Repository managers serve two purposes: they act as highly configurable proxies between your organization and the public Maven repositories and they also provide an organization with a deployment destination for your internally generated artifacts.

Proxying a Maven repository brings a number of benefits. For starters, you are going to speed up builds throughout your organization by installing a local cache for all artifacts from the Central Maven repository. If a developer in your organization needs to download version 2.5 of the Spring Framework and you are using Nexus, the dependencies (and the dependency's dependencies) only need to be downloaded from the remote repository once. With a high-speed connection to the Internet this might seem like a minor concern, but if you are constantly asking your developers to download hundreds of megabytes of third-party dependencies, the real cost savings are going to be the time it takes Maven to check for new versions of dependencies and to download dependencies.
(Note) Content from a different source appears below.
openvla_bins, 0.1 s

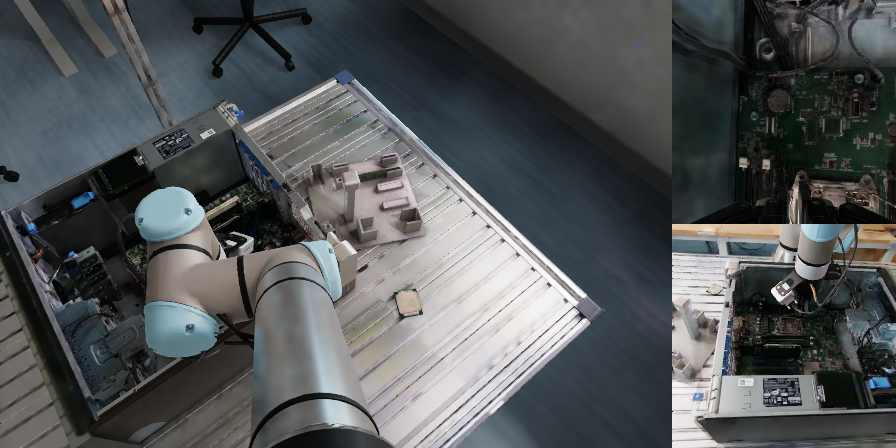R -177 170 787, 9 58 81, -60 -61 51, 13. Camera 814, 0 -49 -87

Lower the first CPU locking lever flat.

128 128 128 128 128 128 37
Serving Maven dependencies from a local repository can save you hundreds of requests over HTTP, and, in very large multi-project builds, this can shave minutes from a build.
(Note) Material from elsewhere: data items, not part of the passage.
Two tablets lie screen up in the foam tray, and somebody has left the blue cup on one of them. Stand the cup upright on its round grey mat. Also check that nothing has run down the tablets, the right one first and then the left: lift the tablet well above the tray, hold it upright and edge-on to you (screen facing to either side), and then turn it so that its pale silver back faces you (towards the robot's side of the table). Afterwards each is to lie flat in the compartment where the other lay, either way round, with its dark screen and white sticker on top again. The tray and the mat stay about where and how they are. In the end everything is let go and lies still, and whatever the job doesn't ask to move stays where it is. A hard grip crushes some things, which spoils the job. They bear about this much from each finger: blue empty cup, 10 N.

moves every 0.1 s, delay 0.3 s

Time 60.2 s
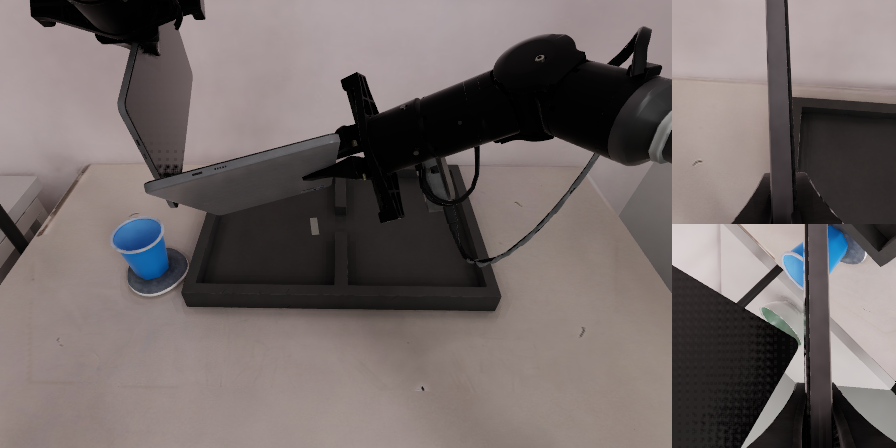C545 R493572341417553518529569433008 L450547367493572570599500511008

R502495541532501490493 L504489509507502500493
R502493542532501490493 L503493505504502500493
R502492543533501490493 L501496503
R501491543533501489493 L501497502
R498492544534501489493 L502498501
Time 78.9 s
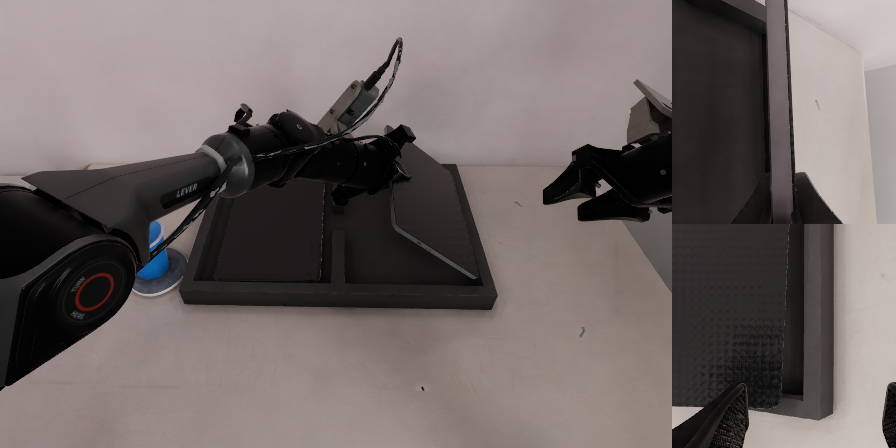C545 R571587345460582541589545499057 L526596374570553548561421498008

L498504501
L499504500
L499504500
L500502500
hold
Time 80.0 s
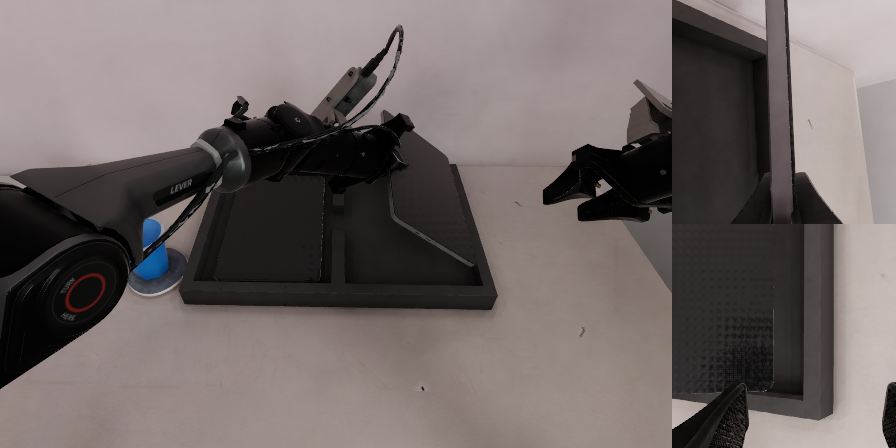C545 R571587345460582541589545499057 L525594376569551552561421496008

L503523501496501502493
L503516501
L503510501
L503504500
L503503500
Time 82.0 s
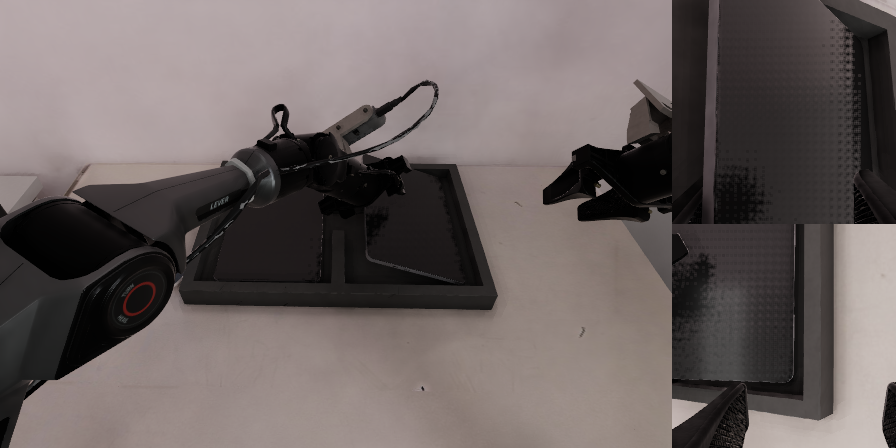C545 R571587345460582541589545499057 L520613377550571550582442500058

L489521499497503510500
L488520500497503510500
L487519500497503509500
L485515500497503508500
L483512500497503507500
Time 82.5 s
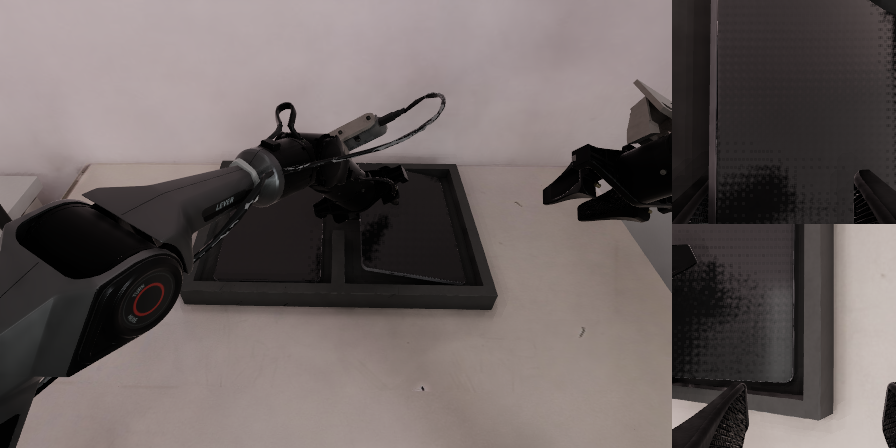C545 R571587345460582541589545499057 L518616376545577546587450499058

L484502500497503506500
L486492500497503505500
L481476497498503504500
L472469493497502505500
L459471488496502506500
In addition to the simple savings in time and bandwidth, a repository manager provides an organization with control over what is downloaded by Maven. You can specifically include or exclude certain artifacts from the public repository. Having control over what is downloaded from the central Maven repository is often a prerequisite for using Maven in most organizations which need to maintain very strict control over what dependencies are used throughout the organization. An organization which wants to standardize on a specific version of a dependency like Hibernate or Spring can enforce this standardization by only providing access to a specific version of an artifact in a repository manager. Other organizations might be concerned with making sure that every external dependency has a license compatible with the legal standards of that organization. If a corporation is producing a application which is distributed, they might want to make sure that no one inadvertently adds a dependency on a third-party library which is covered under the GPL license. Repository managers provide for the level of control that an organization needs to make sure that overall architecture and policy can be enforced.
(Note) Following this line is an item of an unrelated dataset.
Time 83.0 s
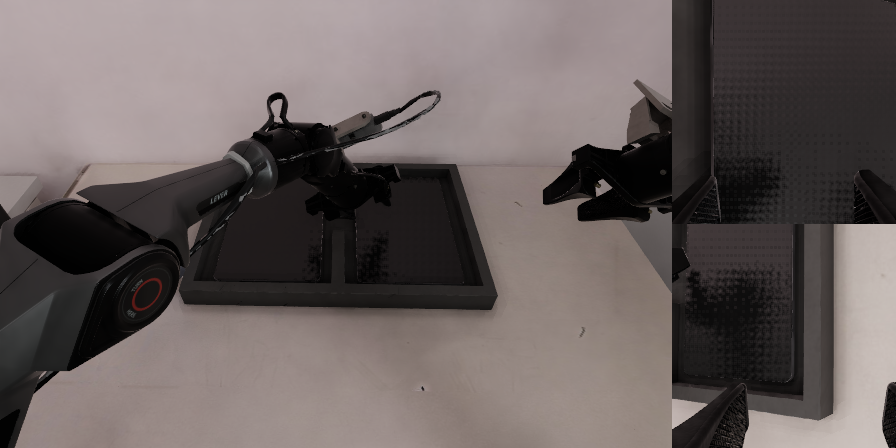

Aside from the benefits of mediating access to remote repositories, a repository manager also provides something essential to full adoption of Maven. Unless you expect every member of your organization to download and build every single internal project, you will want to provide a mechanism for developers and departments to share both SNAPSHOT and releases for internal project artifacts. Nexus provides your organization with such a deployment target. Once you install Nexus, you can start using Maven to deploy snapshots and releases to a custom repository managed by Nexus.